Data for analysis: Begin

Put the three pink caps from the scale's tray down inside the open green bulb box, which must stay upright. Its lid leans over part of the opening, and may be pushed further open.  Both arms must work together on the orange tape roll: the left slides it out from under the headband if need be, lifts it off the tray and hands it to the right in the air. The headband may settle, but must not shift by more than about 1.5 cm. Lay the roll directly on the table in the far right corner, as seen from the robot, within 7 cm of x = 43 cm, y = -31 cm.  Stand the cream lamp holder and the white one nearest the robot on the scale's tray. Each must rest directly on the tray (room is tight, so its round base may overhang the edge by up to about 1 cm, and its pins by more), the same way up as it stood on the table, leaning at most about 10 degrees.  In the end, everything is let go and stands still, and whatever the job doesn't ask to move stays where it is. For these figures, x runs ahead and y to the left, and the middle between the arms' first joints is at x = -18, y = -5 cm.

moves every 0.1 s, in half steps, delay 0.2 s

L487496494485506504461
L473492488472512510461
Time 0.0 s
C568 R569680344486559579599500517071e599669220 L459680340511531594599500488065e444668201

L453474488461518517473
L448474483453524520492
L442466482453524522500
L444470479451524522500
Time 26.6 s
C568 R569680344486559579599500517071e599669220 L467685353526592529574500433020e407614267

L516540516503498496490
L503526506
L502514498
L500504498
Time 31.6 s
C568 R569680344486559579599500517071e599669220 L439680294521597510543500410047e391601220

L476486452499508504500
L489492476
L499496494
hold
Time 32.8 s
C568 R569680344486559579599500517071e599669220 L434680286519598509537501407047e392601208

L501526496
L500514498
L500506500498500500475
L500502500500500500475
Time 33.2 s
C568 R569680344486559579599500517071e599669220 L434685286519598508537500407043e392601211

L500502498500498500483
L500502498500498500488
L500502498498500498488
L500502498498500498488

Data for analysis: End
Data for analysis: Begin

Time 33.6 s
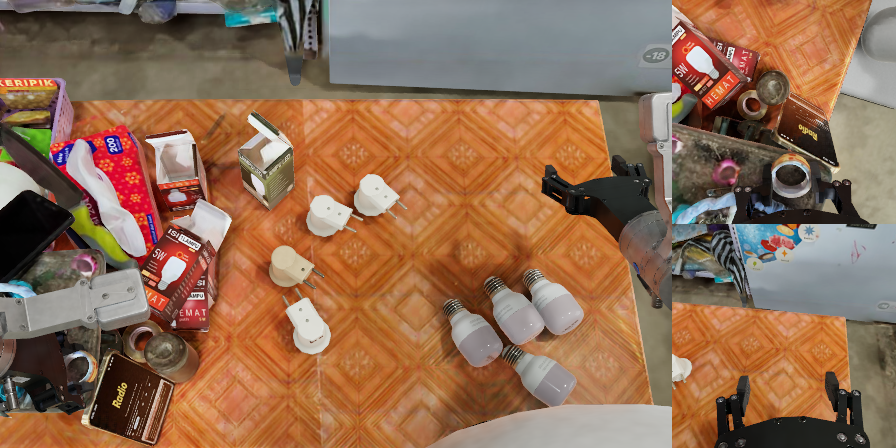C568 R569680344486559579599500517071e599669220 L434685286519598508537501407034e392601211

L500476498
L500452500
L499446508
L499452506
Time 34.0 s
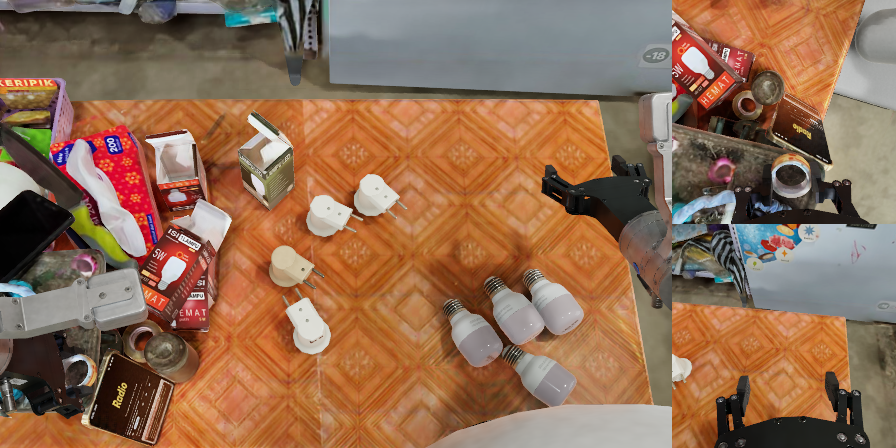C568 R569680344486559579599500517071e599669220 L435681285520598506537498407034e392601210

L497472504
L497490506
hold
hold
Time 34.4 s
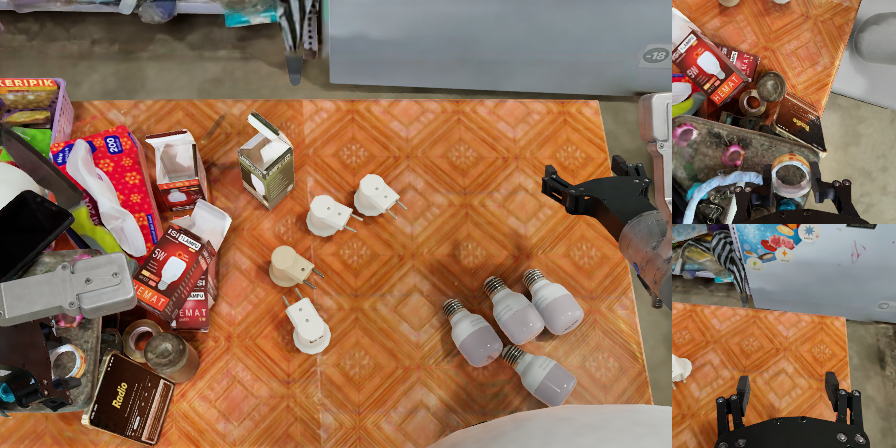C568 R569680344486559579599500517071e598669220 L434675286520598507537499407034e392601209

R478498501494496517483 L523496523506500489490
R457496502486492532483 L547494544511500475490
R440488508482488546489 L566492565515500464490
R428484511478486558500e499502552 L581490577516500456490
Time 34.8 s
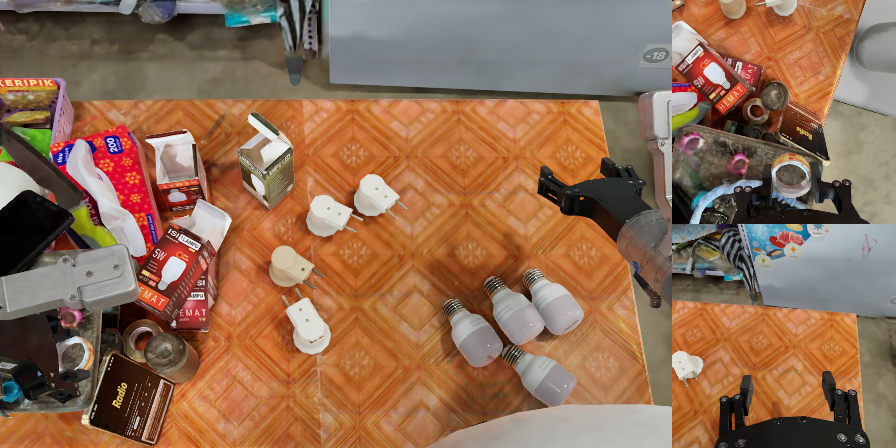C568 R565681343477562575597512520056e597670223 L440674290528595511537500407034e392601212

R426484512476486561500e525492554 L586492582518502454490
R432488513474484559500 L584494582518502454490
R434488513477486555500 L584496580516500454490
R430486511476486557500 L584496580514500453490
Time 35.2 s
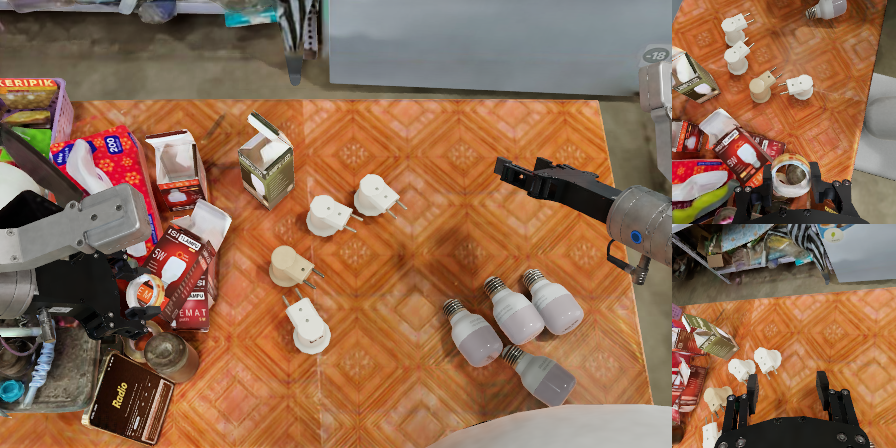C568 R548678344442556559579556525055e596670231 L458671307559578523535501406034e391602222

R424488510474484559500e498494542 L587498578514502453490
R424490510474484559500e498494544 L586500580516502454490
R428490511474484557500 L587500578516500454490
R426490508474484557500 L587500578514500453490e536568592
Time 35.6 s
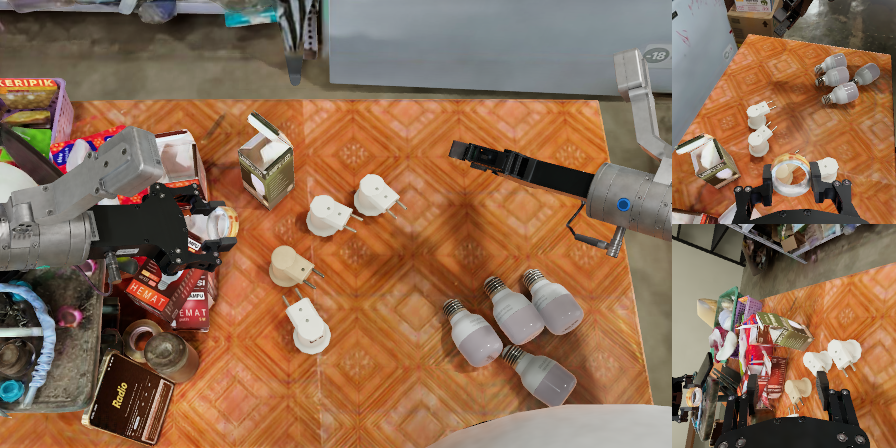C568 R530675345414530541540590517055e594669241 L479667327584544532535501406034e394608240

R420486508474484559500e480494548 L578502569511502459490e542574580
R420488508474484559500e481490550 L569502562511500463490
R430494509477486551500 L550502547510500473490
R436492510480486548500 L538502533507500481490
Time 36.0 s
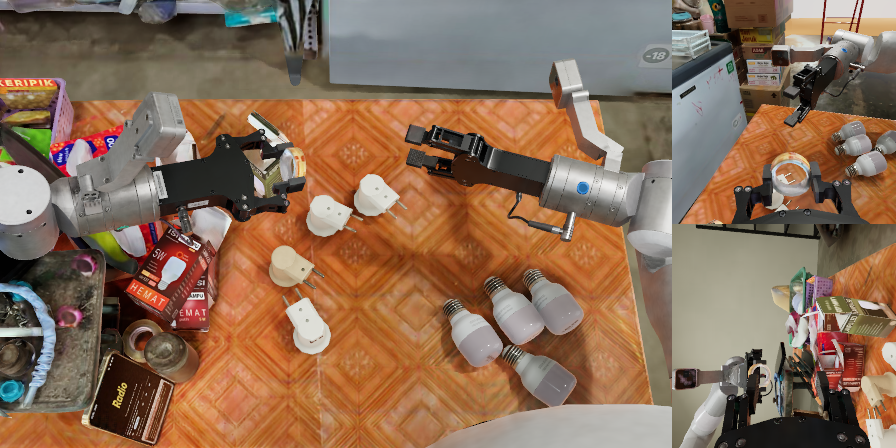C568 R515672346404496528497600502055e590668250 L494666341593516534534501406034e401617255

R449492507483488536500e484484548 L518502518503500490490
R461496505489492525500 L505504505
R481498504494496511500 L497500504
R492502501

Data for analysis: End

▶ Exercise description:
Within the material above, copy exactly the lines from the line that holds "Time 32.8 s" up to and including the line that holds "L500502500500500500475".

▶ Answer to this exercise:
Time 32.8 s
C568 R569680344486559579599500517071e599669220 L434680286519598509537501407047e392601208

L501526496
L500514498
L500506500498500500475
L500502500500500500475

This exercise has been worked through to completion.